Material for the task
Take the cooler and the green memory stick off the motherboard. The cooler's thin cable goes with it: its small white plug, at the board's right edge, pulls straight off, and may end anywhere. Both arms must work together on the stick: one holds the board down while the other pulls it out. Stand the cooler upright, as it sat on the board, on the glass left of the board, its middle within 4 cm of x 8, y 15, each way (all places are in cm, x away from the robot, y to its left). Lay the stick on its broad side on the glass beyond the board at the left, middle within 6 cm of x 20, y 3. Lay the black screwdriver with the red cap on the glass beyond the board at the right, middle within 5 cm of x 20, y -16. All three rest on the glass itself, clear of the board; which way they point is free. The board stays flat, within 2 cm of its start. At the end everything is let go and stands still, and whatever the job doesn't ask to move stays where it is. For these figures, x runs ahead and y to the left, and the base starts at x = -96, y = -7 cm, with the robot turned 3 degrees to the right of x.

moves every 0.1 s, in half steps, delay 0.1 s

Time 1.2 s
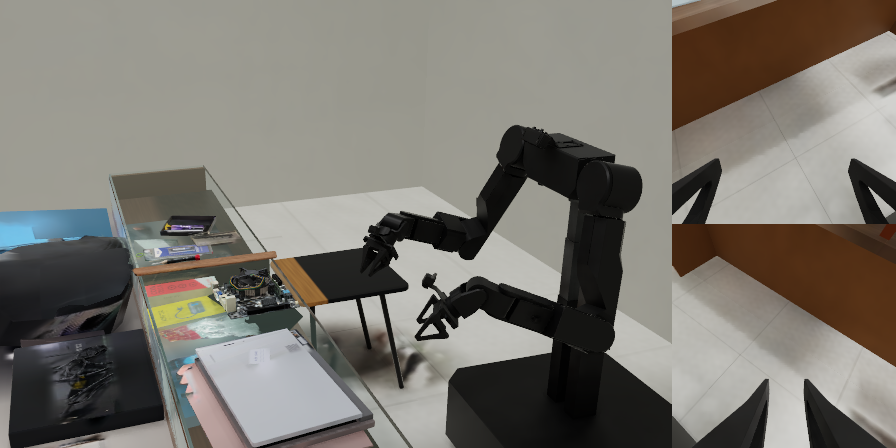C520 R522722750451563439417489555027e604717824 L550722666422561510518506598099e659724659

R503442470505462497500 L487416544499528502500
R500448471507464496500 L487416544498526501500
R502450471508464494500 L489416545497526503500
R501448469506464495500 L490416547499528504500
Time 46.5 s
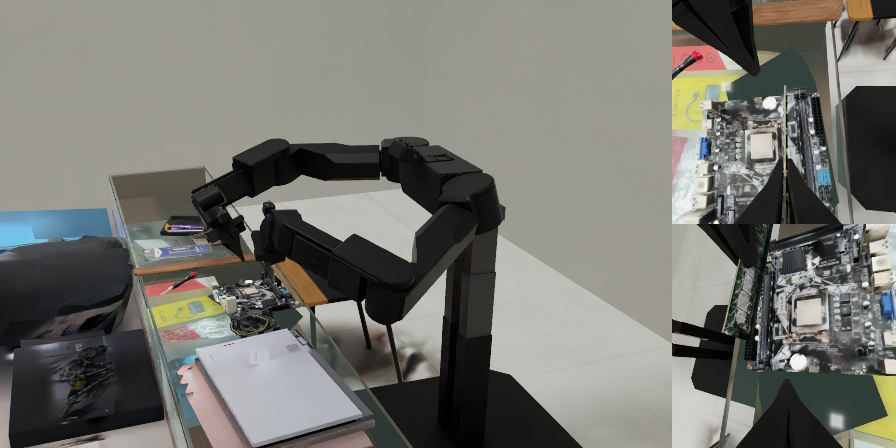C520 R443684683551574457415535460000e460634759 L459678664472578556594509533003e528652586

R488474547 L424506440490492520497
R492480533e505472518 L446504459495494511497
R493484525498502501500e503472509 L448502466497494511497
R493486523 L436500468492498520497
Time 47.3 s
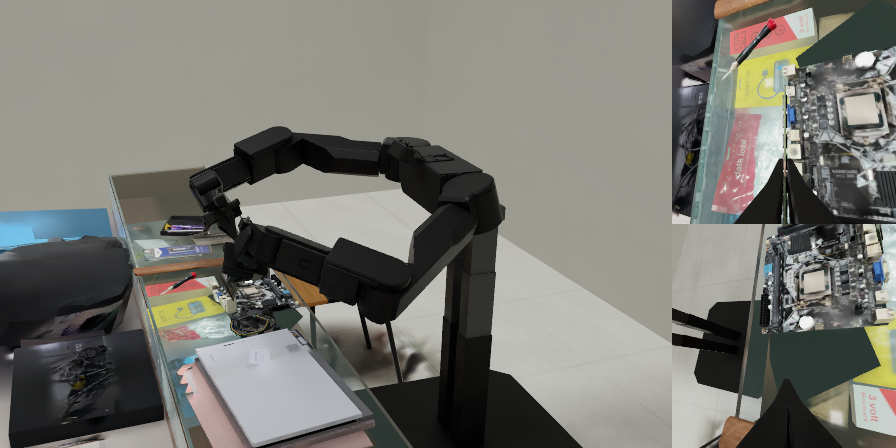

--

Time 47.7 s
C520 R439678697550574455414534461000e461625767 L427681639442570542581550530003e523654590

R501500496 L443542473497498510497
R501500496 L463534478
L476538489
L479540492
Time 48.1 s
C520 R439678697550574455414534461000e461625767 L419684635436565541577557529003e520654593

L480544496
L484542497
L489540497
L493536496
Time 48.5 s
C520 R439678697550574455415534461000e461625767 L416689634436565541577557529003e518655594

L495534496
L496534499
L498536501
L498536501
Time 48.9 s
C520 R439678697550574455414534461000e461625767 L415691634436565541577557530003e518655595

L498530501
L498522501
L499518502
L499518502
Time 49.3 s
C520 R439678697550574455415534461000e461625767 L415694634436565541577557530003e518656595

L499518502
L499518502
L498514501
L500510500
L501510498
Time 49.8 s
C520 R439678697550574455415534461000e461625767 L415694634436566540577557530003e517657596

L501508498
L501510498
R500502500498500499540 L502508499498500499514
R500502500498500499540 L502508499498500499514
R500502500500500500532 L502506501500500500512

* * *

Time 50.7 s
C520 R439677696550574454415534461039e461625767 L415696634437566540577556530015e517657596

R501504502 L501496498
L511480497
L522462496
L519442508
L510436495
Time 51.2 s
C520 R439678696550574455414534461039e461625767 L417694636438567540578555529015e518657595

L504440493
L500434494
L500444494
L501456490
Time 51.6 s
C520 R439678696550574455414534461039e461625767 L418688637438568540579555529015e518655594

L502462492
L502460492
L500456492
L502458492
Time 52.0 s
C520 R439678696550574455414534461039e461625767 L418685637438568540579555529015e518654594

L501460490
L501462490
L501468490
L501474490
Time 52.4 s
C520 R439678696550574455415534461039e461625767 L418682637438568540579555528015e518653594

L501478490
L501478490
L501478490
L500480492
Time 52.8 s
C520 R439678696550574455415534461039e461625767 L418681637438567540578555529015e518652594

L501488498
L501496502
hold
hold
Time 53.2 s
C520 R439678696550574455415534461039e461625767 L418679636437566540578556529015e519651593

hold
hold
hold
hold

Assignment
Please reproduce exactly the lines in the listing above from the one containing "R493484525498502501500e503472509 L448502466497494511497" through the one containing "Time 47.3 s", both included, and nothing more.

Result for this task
R493484525498502501500e503472509 L448502466497494511497
R493486523 L436500468492498520497
Time 47.3 s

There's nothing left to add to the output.